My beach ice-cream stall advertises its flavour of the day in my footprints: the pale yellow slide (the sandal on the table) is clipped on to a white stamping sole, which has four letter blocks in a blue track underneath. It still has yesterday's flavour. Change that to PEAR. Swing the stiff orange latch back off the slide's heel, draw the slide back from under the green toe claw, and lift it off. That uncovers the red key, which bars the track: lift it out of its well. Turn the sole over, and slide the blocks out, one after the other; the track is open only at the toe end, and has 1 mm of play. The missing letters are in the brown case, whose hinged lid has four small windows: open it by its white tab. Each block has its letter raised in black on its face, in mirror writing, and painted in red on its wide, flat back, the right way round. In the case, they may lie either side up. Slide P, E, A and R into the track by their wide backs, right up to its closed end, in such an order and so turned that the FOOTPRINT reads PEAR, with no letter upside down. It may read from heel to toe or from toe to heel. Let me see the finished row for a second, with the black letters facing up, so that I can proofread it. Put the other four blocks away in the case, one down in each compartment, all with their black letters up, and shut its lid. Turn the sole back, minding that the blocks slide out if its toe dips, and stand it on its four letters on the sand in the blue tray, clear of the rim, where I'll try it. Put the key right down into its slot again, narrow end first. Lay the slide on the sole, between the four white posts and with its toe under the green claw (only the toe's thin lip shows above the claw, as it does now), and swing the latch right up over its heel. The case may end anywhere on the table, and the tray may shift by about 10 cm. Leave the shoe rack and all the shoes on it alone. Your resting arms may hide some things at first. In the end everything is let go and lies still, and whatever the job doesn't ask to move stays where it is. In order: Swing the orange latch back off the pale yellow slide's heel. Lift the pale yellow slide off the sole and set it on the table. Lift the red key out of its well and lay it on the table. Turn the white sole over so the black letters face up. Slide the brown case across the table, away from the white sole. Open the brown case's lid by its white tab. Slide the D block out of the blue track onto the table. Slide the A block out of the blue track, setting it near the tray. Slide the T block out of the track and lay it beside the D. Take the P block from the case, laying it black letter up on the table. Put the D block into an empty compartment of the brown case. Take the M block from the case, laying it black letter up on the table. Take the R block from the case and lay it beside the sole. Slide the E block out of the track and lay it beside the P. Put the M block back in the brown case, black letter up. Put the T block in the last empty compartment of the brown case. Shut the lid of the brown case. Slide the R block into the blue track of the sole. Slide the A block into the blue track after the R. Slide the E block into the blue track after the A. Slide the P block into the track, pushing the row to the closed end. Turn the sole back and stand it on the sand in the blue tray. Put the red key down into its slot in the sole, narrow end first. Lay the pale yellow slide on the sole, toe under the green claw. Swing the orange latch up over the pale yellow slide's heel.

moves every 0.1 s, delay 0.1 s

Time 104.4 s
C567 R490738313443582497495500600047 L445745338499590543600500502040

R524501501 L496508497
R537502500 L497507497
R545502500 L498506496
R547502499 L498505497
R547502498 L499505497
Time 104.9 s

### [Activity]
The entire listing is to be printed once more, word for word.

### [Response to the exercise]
My beach ice-cream stall advertises its flavour of the day in my footprints: the pale yellow slide (the sandal on the table) is clipped on to a white stamping sole, which has four letter blocks in a blue track underneath. It still has yesterday's flavour. Change that to PEAR. Swing the stiff orange latch back off the slide's heel, draw the slide back from under the green toe claw, and lift it off. That uncovers the red key, which bars the track: lift it out of its well. Turn the sole over, and slide the blocks out, one after the other; the track is open only at the toe end, and has 1 mm of play. The missing letters are in the brown case, whose hinged lid has four small windows: open it by its white tab. Each block has its letter raised in black on its face, in mirror writing, and painted in red on its wide, flat back, the right way round. In the case, they may lie either side up. Slide P, E, A and R into the track by their wide backs, right up to its closed end, in such an order and so turned that the FOOTPRINT reads PEAR, with no letter upside down. It may read from heel to toe or from toe to heel. Let me see the finished row for a second, with the black letters facing up, so that I can proofread it. Put the other four blocks away in the case, one down in each compartment, all with their black letters up, and shut its lid. Turn the sole back, minding that the blocks slide out if its toe dips, and stand it on its four letters on the sand in the blue tray, clear of the rim, where I'll try it. Put the key right down into its slot again, narrow end first. Lay the slide on the sole, between the four white posts and with its toe under the green claw (only the toe's thin lip shows above the claw, as it does now), and swing the latch right up over its heel. The case may end anywhere on the table, and the tray may shift by about 10 cm. Leave the shoe rack and all the shoes on it alone. Your resting arms may hide some things at first. In the end everything is let go and lies still, and whatever the job doesn't ask to move stays where it is. In order: Swing the orange latch back off the pale yellow slide's heel. Lift the pale yellow slide off the sole and set it on the table. Lift the red key out of its well and lay it on the table. Turn the white sole over so the black letters face up. Slide the brown case across the table, away from the white sole. Open the brown case's lid by its white tab. Slide the D block out of the blue track onto the table. Slide the A block out of the blue track, setting it near the tray. Slide the T block out of the track and lay it beside the D. Take the P block from the case, laying it black letter up on the table. Put the D block into an empty compartment of the brown case. Take the M block from the case, laying it black letter up on the table. Take the R block from the case and lay it beside the sole. Slide the E block out of the track and lay it beside the P. Put the M block back in the brown case, black letter up. Put the T block in the last empty compartment of the brown case. Shut the lid of the brown case. Slide the R block into the blue track of the sole. Slide the A block into the blue track after the R. Slide the E block into the blue track after the A. Slide the P block into the track, pushing the row to the closed end. Turn the sole back and stand it on the sand in the blue tray. Put the red key down into its slot in the sole, narrow end first. Lay the pale yellow slide on the sole, toe under the green claw. Swing the orange latch up over the pale yellow slide's heel.

moves every 0.1 s, delay 0.1 s

Time 104.4 s
C567 R490738313443582497495500600047 L445745338499590543600500502040

R524501501 L496508497
R537502500 L497507497
R545502500 L498506496
R547502499 L498505497
R547502498 L499505497
Time 104.9 s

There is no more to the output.